Multi-agent orchestration. CrewAI gives you role-based crews with a hierarchical manager that delegates and reviews: the closest thing to orchestrator/worker separation in open source. AutoGen and LangGraph provide graph-based and conversation-driven multi-agent patterns. But here is what none of them enforce: the validator must never touch the implementation. That separation is still a discipline you impose, not a constraint the framework guarantees.

Evaluation. DeepEval and Promptfoo give you frameworks for testing LLM output quality, red-teaming, and vulnerability scanning. LangSmith and Braintrust provide hosted eval platforms with LLM-as-judge capabilities. The missing piece: accepting a structured spec and auto-generating a scenario suite that computes per-requirement satisfaction scores. The spec-to-eval bridge (the thing that tells you whether the agent actually built what you asked for) is unbuilt in open source.

Guardrails. NVIDIA NeMo Guardrails and Guardrails AI provide programmable safety rails for conversational AI. These are not coding harness guardrails. There is no open source framework for pre-commit hooks that block hardcoded credentials, no API call allowlist enforced at the tool level, no eval gate that rejects a pull request below a quality threshold. The guardrail layer for agentic coding is empty.

Observability. Langfuse gives you self-hosted tracing with token cost tracking and latency visibility. Arize Phoenix provides drift detection and RAG evaluation. Here is what neither tracks: spec compliance over time. The measurement that tells you when a spec that used to produce good output has started producing bad output, and why.

The components are here. They are open source. They are individually capable. If you wanted to build a Software Factory harness today, you could. It would take integration work. That integration work (the wiring between these layers, the spec-to-eval pipeline, the guardrails that understand your architecture, the observability that tracks spec compliance) is your competitive advantage. It is the thing a competitor cannot replicate by subscribing to the same SaaS platform. It compounds with every spec you write, every eval you add, every guardrail you harden.
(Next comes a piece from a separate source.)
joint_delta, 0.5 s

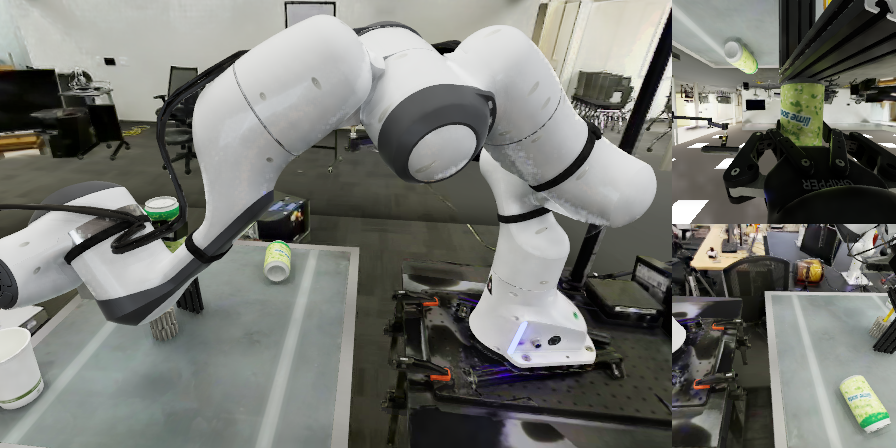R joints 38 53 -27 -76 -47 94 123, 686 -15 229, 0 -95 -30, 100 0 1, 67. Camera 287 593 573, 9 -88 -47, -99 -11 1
The Model Will Get Cheaper#

Every company eventually faces this choice. Do you buy a managed AI coding platform that bundles the model, the tools, the harness into one subscription? The pitch is compelling: turn it on, start coding, don’t think about infrastructure.
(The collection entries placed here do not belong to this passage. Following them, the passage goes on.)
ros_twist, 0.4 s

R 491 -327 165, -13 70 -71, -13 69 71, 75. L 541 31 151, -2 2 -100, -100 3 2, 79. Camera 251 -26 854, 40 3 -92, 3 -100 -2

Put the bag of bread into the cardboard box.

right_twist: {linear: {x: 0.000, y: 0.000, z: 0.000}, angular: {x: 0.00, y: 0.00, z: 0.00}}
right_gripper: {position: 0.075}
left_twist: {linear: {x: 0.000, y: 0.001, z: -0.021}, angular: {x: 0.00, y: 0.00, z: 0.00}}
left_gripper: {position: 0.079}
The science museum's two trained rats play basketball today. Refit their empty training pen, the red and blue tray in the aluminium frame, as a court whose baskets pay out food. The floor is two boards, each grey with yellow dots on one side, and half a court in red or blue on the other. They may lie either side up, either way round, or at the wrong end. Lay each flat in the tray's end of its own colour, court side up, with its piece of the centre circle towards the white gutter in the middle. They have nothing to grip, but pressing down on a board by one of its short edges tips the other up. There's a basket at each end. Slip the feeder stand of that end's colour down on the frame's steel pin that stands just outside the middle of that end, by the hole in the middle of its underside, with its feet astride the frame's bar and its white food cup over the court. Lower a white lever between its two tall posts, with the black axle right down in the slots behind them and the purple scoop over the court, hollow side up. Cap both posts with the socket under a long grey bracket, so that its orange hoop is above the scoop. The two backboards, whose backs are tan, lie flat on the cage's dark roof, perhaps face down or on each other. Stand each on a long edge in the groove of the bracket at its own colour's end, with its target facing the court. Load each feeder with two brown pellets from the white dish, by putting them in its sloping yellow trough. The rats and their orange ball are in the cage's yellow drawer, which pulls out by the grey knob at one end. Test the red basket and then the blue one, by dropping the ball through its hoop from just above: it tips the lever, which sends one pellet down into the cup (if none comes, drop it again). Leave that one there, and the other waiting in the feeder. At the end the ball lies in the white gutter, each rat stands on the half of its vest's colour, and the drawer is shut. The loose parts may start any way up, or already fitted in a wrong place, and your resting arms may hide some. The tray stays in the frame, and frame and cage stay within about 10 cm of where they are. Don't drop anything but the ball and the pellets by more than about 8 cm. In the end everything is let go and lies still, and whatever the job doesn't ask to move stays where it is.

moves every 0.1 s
The trade is that you’re renting your competitive advantage from someone who also rents it to your competitors. Every company on the same platform has the same harness quality. The same guardrail sophistication. The same context engineering. The platform commoditizes its own customers.

Building your own harness (assembling it from open-source components, investing in your own specs and evals and guardrails) has higher upfront cost. But the asset you create is yours. And unlike the model, which gets cheaper and faster and commoditized by the month, the harness gets more valuable. It gets more specific to your codebase, your architecture, your customers. It’s the only part of the AI stack where investment actually compounds.

I wrote about this compounding dynamic in more detail in “What Replaces Money”. The same flywheel that replaces venture capital in a nano-unicorn is the same flywheel that makes a harness worth building. Every eval you write, every spec you formalize, every guardrail you harden: these are compounding assets. The model is a consumable.

That’s the game. Most companies are standing in front of two doors, asking each other which one is better, while the companies that understand the rules are behind the building, constructing the thing that actually matters.

You don’t need to pick between OpenAI and Anthropic. You need to pick between renting your competitive advantage and building it. The model isn’t the moat. The harness is.